2 En 1991, Tudjman l'a décoré d'une médaille de mérite croate.
3 Q. Mais il n'y avait aucune tension entre les Croates et les Serbes à
4 Split à ce moment-là ?
5 R. Dans les appartements serbes, d'après ce que mes collègues députés
6 m'ont dit, il y a eu des fouilles, en particulier, dans les appartements
7 appartenant aux officiers.
8 Q. Oui, mais est-ce qu'il y a eu quoi que ce soit qui aurait pu irriter
9 les Croates à Split ?
10 R. Non, il n'y a eu aucun incident ni quoi que ce soit de ce genre.
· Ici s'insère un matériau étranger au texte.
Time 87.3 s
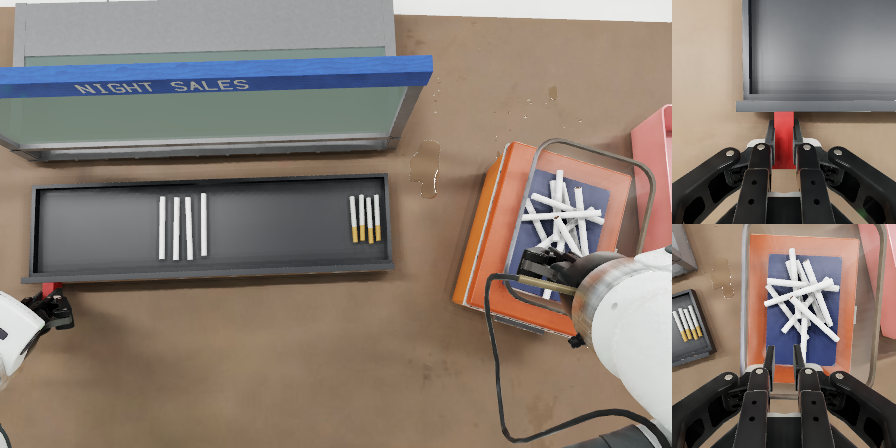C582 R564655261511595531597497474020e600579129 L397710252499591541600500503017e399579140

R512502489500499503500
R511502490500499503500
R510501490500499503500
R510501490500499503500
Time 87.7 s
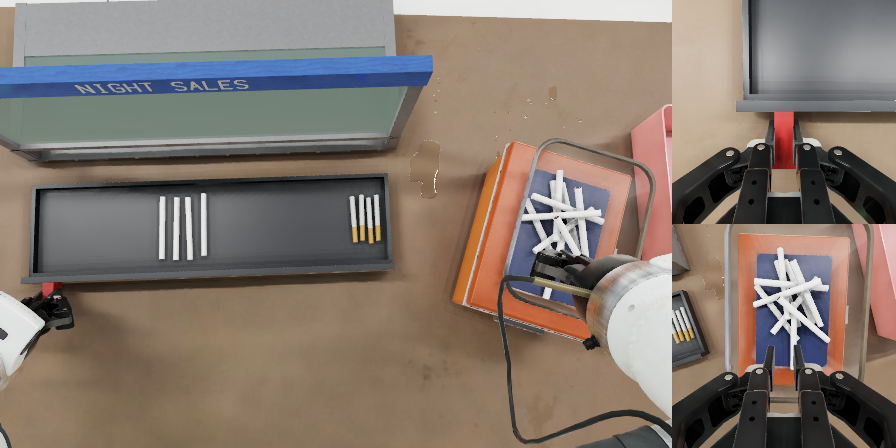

11 Q. Mais ce conflit du 6 mai, c'est un conflit qui oppose les manifestants
12 et l'armée ?
13 R. Oui. Devant le siège de la région navale, ils ont enlevé le drapeau
14 yougoslave pour le remplacer par le drapeau croate et par le drapeau vert
15 musulman et il avait 10 mètres de long. J'ai entendu des détails là-dessus
16 de la part de mes collègues les députés.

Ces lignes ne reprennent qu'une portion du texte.